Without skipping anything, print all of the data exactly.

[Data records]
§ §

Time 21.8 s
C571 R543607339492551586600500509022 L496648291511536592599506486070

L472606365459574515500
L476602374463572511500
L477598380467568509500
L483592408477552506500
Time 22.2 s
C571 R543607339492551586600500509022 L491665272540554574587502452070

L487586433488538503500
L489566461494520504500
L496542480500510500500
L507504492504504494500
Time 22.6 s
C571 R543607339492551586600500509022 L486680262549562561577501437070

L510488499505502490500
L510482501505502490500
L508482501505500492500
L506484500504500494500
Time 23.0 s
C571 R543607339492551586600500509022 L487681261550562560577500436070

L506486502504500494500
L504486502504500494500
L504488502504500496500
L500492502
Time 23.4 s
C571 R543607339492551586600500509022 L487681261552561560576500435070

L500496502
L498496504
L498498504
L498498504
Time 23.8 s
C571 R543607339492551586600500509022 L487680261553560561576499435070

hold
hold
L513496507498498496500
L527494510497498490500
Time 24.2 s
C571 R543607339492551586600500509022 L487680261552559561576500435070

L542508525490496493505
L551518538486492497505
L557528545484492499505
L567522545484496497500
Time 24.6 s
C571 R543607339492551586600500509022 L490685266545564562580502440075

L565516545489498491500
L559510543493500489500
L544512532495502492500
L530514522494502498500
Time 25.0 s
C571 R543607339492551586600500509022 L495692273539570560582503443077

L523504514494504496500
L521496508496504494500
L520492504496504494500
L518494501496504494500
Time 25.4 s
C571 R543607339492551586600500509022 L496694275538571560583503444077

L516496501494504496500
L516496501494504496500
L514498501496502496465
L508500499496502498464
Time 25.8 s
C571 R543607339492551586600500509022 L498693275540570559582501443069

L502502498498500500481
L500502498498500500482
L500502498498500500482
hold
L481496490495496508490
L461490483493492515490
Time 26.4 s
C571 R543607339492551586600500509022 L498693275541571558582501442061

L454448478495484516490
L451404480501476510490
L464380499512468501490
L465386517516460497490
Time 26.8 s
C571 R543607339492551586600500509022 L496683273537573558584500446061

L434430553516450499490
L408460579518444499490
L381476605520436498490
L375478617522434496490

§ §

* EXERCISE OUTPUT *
Time 21.8 s
C571 R543607339492551586600500509022 L496648291511536592599506486070

L472606365459574515500
L476602374463572511500
L477598380467568509500
L483592408477552506500
Time 22.2 s
C571 R543607339492551586600500509022 L491665272540554574587502452070

L487586433488538503500
L489566461494520504500
L496542480500510500500
L507504492504504494500
Time 22.6 s
C571 R543607339492551586600500509022 L486680262549562561577501437070

L510488499505502490500
L510482501505502490500
L508482501505500492500
L506484500504500494500
Time 23.0 s
C571 R543607339492551586600500509022 L487681261550562560577500436070

L506486502504500494500
L504486502504500494500
L504488502504500496500
L500492502
Time 23.4 s
C571 R543607339492551586600500509022 L487681261552561560576500435070

L500496502
L498496504
L498498504
L498498504
Time 23.8 s
C571 R543607339492551586600500509022 L487680261553560561576499435070

hold
hold
L513496507498498496500
L527494510497498490500
Time 24.2 s
C571 R543607339492551586600500509022 L487680261552559561576500435070

L542508525490496493505
L551518538486492497505
L557528545484492499505
L567522545484496497500
Time 24.6 s
C571 R543607339492551586600500509022 L490685266545564562580502440075

L565516545489498491500
L559510543493500489500
L544512532495502492500
L530514522494502498500
Time 25.0 s
C571 R543607339492551586600500509022 L495692273539570560582503443077

L523504514494504496500
L521496508496504494500
L520492504496504494500
L518494501496504494500
Time 25.4 s
C571 R543607339492551586600500509022 L496694275538571560583503444077

L516496501494504496500
L516496501494504496500
L514498501496502496465
L508500499496502498464
Time 25.8 s
C571 R543607339492551586600500509022 L498693275540570559582501443069

L502502498498500500481
L500502498498500500482
L500502498498500500482
hold
L481496490495496508490
L461490483493492515490
Time 26.4 s
C571 R543607339492551586600500509022 L498693275541571558582501442061

L454448478495484516490
L451404480501476510490
L464380499512468501490
L465386517516460497490
Time 26.8 s
C571 R543607339492551586600500509022 L496683273537573558584500446061

L434430553516450499490
L408460579518444499490
L381476605520436498490
L375478617522434496490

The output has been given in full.